The retreat of glaciers and ice caps can cause increased volcanism. Reduction in ice cover reduces the confining pressure exerted on the volcano, increasing deviatoric stresses and potentially causing the volcano to erupt. This reduction of pressure can also cause decompression melting of material in the mantle, resulting in the generation of more magma.[99] Researchers in Iceland have shown that the rate of volcanic rock production there following deglaciation (10,000 to 4500 years before present) was 20–30 times greater than that observed after 2900 years before present.[100] While the original study addresses the first reason for increased volcanism (reduced confining pressure), scientists have more recently shown that these lavas have unusually high trace element concentrations, indicative of increased melting in the mantle.[101] This work in Iceland has been corroborated by a study in California, in which scientists found a strong correlation between volcanism and periods of global deglaciation.[102] The effects of current sea level rise could include increased crustal stress at the base of coastal volcanoes from a rise in the volcano's water table (and the associated saltwater intrusion), while the mass from extra water could activate dormant seismic faults around volcanoes. In addition, the wide-scale displacement of water from melting in places such as West Antarctica is likely to slightly alter the Earth's rotational period and may shift its axial tilt on the scale of hundreds of metres, inducing further crustal stress changes.[103][104]

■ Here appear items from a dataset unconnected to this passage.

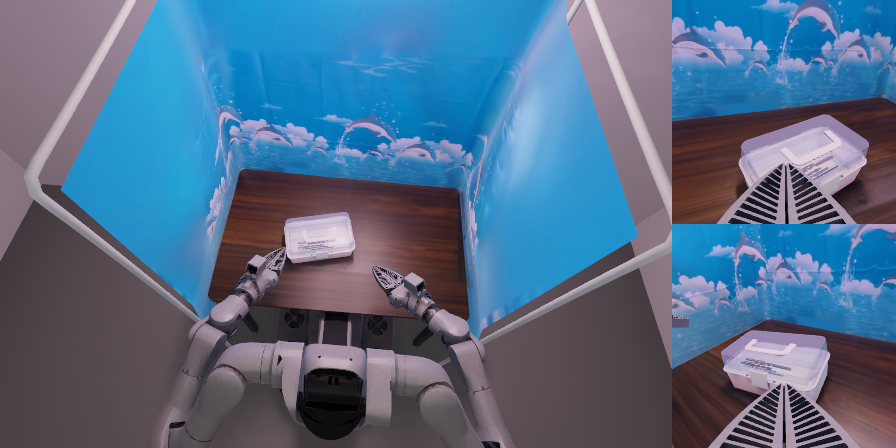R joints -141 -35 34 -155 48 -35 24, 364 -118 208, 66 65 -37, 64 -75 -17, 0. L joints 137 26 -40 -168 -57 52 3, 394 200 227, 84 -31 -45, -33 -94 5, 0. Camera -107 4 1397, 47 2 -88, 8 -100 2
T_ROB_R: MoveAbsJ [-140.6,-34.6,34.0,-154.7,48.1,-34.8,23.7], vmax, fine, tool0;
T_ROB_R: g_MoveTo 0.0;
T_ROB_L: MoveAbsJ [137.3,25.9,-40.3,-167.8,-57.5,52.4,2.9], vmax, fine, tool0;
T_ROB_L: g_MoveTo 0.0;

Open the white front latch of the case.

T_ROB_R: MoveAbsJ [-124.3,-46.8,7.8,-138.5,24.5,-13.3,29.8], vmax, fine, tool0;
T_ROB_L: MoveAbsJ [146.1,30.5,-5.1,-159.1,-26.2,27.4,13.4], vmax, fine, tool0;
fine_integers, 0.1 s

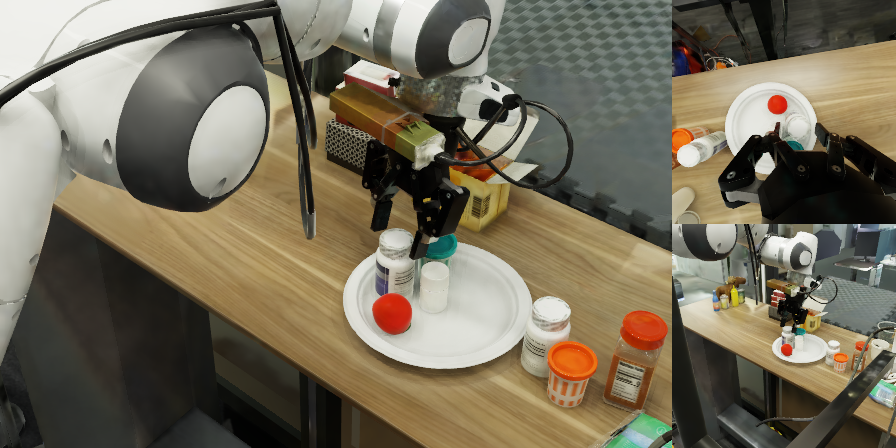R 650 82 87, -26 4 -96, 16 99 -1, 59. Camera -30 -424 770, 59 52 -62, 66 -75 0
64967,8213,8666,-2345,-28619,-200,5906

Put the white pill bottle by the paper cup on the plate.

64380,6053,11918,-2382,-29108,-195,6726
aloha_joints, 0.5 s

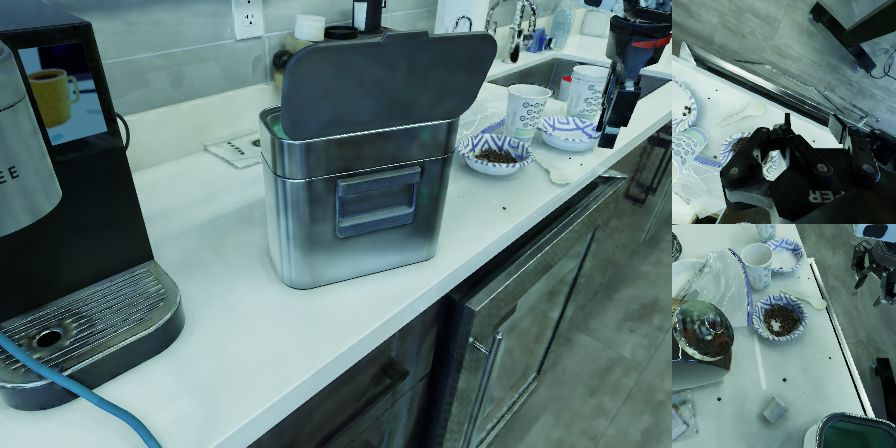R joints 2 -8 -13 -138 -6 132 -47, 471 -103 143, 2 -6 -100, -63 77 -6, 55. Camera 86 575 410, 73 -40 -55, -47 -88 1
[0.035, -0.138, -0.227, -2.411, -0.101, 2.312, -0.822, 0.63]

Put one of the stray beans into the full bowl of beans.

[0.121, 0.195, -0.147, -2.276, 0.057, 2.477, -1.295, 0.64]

Current melting of ice is predicted to increase the size and frequency of volcanic eruptions.[105] In particular, lateral collapse events at stratovolcanoes are likely to increase,[105][106] and there are potential positive feedbacks between the removal of ice and magmatism.[105]

Earthquakes

A numerical modeling study has demonstrated that seismicity increases during unloading, such as that due to the removal of ice.[107]